Vincent van den Berg

Personal information
- Full name: Vincent van den Berg
- Date of birth: 19 January 1989 (age 37)
- Place of birth: Schiedam, Netherlands
- Height: 1.83 m (6 ft 0 in)
- Position: Forward

Team information
- Current team: VFC

Youth career
- –2004: Feyenoord
- 2004–2006: Heerenveen
- 2006–2007: Arsenal

Senior career*
- Years: Team / Apps / (Gls)
- 2007–2009: Arsenal / 0 / (0)
- 2007–2008: → Go Ahead Eagles (loan) / 3 / (0)
- 2008–2009: → FC Zwolle (loan) / 0 / (0)
- 2009–2022: Excelsior Maassluis / 162 / (44)

International career^{‡}
- 2005: Netherlands U17

= Vincent van den Berg =

Dutch footballer

Vincent van den Berg (born 19 January 1989) is a Dutch footballer who plays as a forward. He played for Arsenal, Go Ahead Eagles, FC Zwolle and Excelsior Maassluis. (Note: )

==Club career==
Born in Schiedam, Rotterdam, Van den Berg started off as a youth at Feyenoord's Academy. He went on to play for SC Heerenveen, prior to moving to Arsenal at the age of 17 during the summer of 2006. He played for both Arsenal's Academy and Reserve teams, but only in pre-season friendlies for the first team, most notably as a substitute in Dennis Bergkamp's testimonial match.

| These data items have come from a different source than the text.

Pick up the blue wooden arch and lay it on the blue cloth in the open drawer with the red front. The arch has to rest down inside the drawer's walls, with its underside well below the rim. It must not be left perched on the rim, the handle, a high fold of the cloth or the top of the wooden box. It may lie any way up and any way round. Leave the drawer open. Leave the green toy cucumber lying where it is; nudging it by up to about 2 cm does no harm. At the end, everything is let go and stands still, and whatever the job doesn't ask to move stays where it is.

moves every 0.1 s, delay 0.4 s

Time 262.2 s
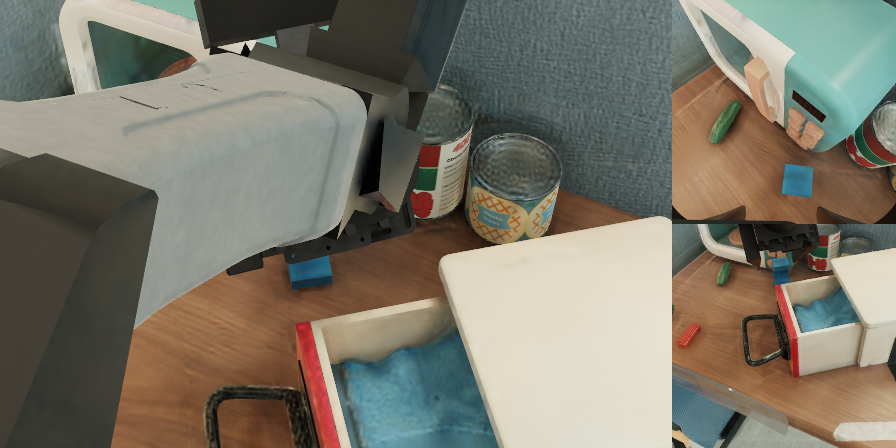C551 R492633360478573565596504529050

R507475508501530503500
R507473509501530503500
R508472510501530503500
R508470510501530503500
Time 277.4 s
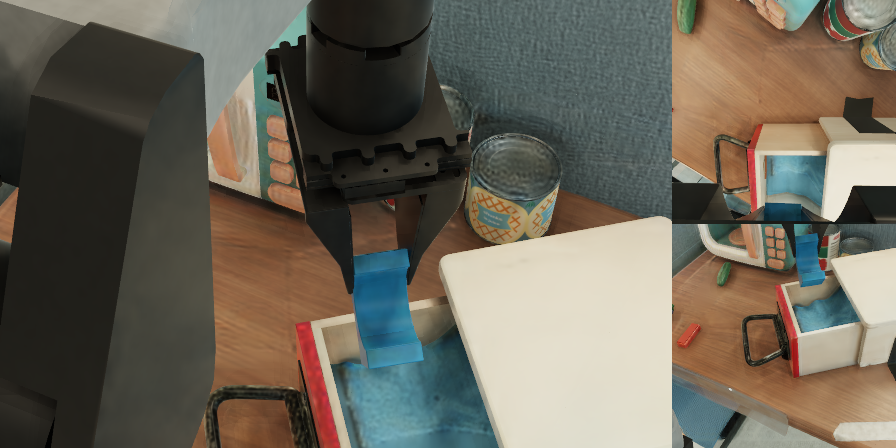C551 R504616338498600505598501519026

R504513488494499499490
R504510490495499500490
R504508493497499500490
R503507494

On January 7, 2008 Arsenal officially confirmed he would go on loan to Go Ahead Eagles for the second half of the 2007-08 season. He made his debut for Eagles, starting in a friendly match against Samsunspor, during which he was injured and had to be substituted after 25 minutes of play. After recovering, he went on to be capped a total of four times for Go Ahead, without any goals scored altogether.

On 12 August 2008, Van den Berg joined FC Zwolle on loan, for the 2008-09 season, but did not play for the first team, due to injuries.

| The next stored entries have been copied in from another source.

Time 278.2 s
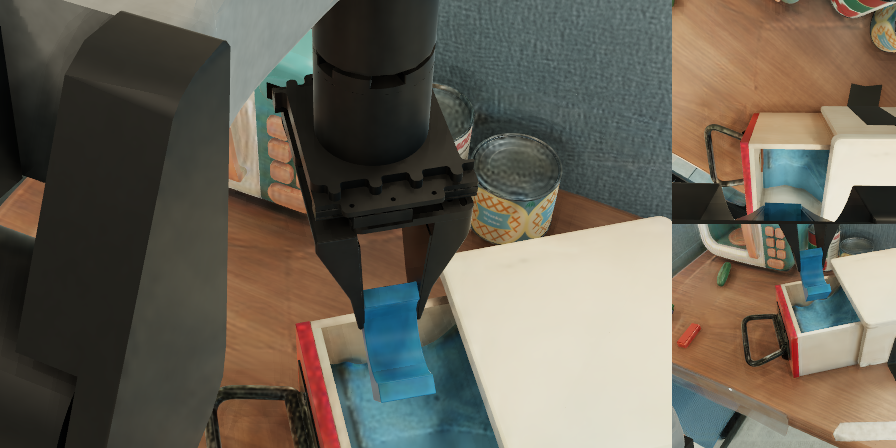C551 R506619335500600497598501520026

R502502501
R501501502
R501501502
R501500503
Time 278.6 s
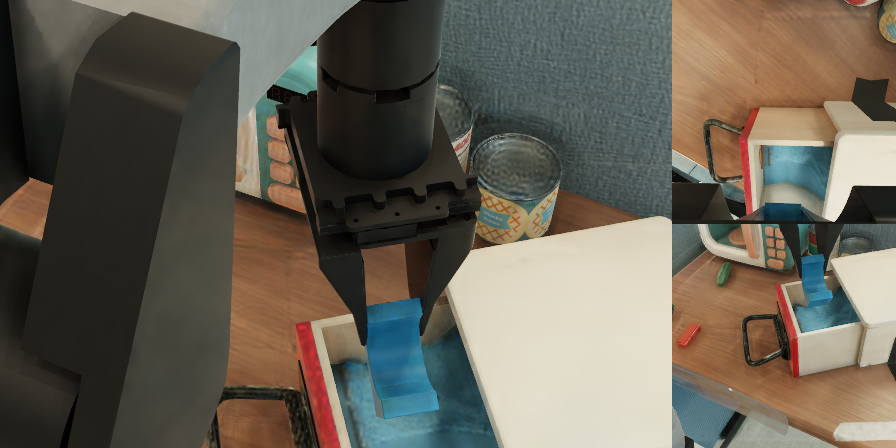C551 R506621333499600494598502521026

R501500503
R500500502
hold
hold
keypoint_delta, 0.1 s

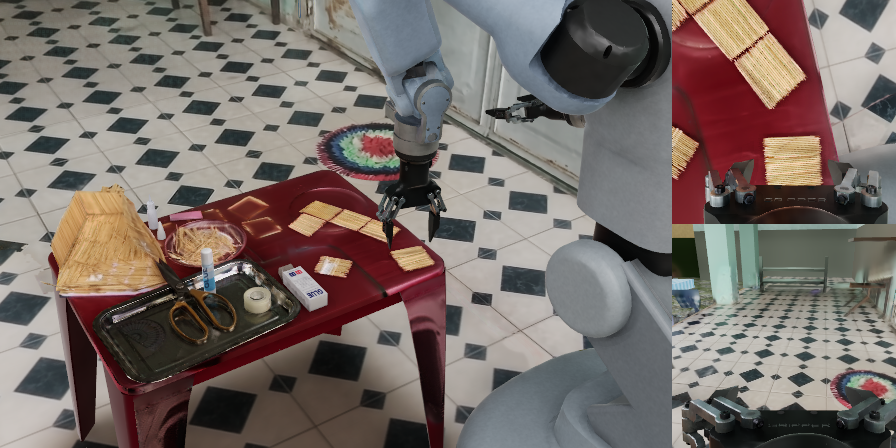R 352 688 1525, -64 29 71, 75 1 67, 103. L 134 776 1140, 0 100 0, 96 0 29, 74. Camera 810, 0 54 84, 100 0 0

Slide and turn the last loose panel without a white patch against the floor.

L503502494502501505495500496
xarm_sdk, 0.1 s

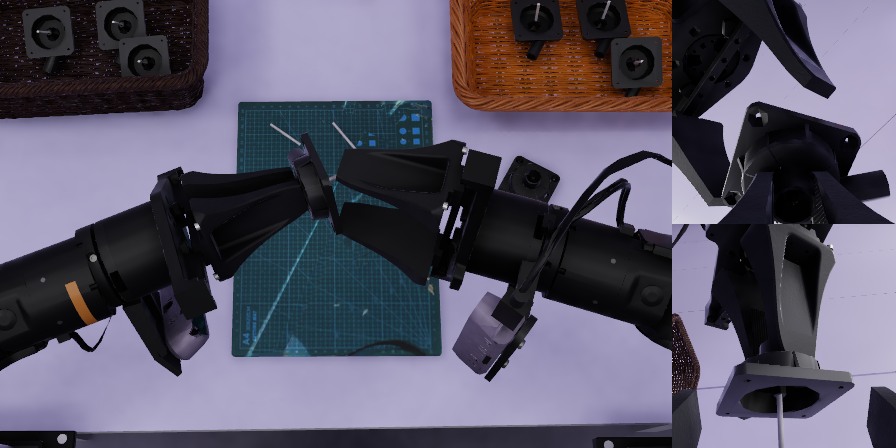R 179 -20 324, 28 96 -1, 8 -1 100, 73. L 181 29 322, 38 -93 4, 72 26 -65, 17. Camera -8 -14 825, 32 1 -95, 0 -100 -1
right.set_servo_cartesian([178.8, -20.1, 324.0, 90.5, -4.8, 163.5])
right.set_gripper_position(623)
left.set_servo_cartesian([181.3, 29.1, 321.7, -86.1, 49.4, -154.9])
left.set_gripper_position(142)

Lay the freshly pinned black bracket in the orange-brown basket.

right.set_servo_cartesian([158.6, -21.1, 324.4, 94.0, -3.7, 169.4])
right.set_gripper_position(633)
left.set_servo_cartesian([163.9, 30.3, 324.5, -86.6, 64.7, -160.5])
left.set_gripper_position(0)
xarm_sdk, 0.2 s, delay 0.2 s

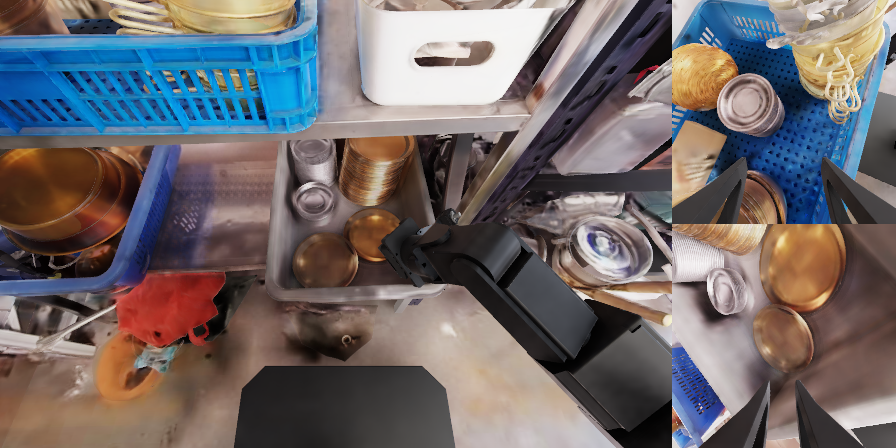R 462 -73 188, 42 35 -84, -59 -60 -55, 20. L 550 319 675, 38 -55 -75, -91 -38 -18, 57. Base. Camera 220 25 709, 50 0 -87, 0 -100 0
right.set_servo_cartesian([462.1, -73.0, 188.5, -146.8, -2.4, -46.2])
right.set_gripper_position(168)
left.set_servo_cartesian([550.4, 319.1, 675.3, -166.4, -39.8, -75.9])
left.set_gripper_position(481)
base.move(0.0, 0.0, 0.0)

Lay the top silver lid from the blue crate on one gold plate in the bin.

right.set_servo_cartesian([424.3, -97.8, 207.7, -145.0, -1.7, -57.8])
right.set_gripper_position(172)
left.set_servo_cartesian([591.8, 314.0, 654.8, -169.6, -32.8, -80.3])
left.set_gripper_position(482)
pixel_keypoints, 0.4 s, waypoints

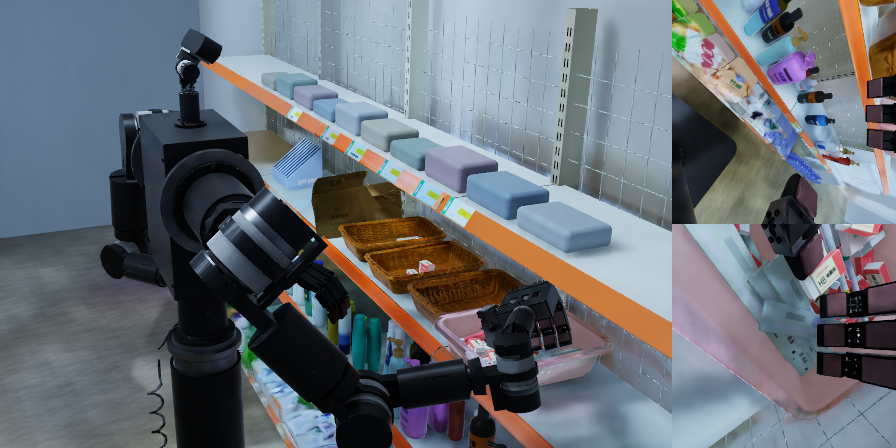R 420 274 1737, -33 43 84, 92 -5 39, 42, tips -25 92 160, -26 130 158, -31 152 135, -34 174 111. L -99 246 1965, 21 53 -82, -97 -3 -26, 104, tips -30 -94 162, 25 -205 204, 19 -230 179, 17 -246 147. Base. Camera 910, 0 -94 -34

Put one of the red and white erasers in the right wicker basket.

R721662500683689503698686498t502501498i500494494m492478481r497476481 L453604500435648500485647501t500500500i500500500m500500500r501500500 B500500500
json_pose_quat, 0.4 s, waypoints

With his Arsenal contract due to expire in the summer of 2009, he was offered a trial with Sparta Rotterdam, but was again injured. Van den Berg then joined up with Excelsior Maassluis in August 2009. Whilst featuring at and away from the Lavendelstraat, Van Den Berg was victorious in the 2013 Hoofdklasse. He also went on with Excelsior, to win the Derde Divisie title of 2016. With this victory Excelsior earned promotion to the Tweede Divisie.

Van den Berg retired in 2022 but returned to amateur football with VFC in 2025.

==International career==
Van den Berg played for the Netherlands U17 team, and so was a member of the side that went on to win a bronze medal at the 2005 FIFA U-17 World Cup in Peru.

==Honours==

===Club===
- Excelsior Maassluis
- Hoofdklasse: 2013
- Derde Divisie: 2016

===International===
- Holland
- 2005 FIFA U-17 World Cup: Bronze Medal.